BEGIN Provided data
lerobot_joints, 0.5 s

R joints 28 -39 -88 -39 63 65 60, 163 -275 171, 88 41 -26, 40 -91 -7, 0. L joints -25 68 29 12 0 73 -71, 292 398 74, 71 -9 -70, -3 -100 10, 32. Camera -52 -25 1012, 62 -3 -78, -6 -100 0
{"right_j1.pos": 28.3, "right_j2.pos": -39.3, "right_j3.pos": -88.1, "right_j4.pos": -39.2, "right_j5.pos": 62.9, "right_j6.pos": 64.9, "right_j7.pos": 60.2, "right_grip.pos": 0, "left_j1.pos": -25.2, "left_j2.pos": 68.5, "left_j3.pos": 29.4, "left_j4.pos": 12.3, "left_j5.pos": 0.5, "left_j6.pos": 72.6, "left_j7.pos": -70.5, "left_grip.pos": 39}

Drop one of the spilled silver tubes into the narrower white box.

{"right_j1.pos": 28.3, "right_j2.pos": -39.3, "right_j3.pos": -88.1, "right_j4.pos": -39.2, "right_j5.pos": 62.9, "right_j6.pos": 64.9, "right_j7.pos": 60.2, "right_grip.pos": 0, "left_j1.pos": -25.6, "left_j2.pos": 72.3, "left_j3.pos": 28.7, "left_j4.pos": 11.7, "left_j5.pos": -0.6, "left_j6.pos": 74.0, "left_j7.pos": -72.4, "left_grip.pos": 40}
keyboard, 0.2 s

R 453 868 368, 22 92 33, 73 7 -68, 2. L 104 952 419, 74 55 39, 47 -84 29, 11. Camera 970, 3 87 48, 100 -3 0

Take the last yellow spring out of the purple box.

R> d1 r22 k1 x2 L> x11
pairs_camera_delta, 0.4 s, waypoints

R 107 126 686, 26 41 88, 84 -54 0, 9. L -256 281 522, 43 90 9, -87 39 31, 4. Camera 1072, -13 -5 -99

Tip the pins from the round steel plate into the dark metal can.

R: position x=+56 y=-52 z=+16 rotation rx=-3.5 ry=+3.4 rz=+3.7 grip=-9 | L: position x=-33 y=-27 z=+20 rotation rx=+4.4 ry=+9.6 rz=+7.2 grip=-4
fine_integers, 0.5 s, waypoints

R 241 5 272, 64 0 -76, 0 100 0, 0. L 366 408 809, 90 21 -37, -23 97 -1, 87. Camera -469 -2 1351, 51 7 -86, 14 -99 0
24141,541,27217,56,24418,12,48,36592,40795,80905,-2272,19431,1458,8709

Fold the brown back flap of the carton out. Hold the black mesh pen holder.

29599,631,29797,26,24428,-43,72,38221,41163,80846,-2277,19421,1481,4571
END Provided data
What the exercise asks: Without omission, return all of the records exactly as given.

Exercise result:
lerobot_joints, 0.5 s

R joints 28 -39 -88 -39 63 65 60, 163 -275 171, 88 41 -26, 40 -91 -7, 0. L joints -25 68 29 12 0 73 -71, 292 398 74, 71 -9 -70, -3 -100 10, 32. Camera -52 -25 1012, 62 -3 -78, -6 -100 0
{"right_j1.pos": 28.3, "right_j2.pos": -39.3, "right_j3.pos": -88.1, "right_j4.pos": -39.2, "right_j5.pos": 62.9, "right_j6.pos": 64.9, "right_j7.pos": 60.2, "right_grip.pos": 0, "left_j1.pos": -25.2, "left_j2.pos": 68.5, "left_j3.pos": 29.4, "left_j4.pos": 12.3, "left_j5.pos": 0.5, "left_j6.pos": 72.6, "left_j7.pos": -70.5, "left_grip.pos": 39}

Drop one of the spilled silver tubes into the narrower white box.

{"right_j1.pos": 28.3, "right_j2.pos": -39.3, "right_j3.pos": -88.1, "right_j4.pos": -39.2, "right_j5.pos": 62.9, "right_j6.pos": 64.9, "right_j7.pos": 60.2, "right_grip.pos": 0, "left_j1.pos": -25.6, "left_j2.pos": 72.3, "left_j3.pos": 28.7, "left_j4.pos": 11.7, "left_j5.pos": -0.6, "left_j6.pos": 74.0, "left_j7.pos": -72.4, "left_grip.pos": 40}
keyboard, 0.2 s

R 453 868 368, 22 92 33, 73 7 -68, 2. L 104 952 419, 74 55 39, 47 -84 29, 11. Camera 970, 3 87 48, 100 -3 0

Take the last yellow spring out of the purple box.

R> d1 r22 k1 x2 L> x11
pairs_camera_delta, 0.4 s, waypoints

R 107 126 686, 26 41 88, 84 -54 0, 9. L -256 281 522, 43 90 9, -87 39 31, 4. Camera 1072, -13 -5 -99

Tip the pins from the round steel plate into the dark metal can.

R: position x=+56 y=-52 z=+16 rotation rx=-3.5 ry=+3.4 rz=+3.7 grip=-9 | L: position x=-33 y=-27 z=+20 rotation rx=+4.4 ry=+9.6 rz=+7.2 grip=-4
fine_integers, 0.5 s, waypoints

R 241 5 272, 64 0 -76, 0 100 0, 0. L 366 408 809, 90 21 -37, -23 97 -1, 87. Camera -469 -2 1351, 51 7 -86, 14 -99 0
24141,541,27217,56,24418,12,48,36592,40795,80905,-2272,19431,1458,8709

Fold the brown back flap of the carton out. Hold the black mesh pen holder.

29599,631,29797,26,24428,-43,72,38221,41163,80846,-2277,19421,1481,4571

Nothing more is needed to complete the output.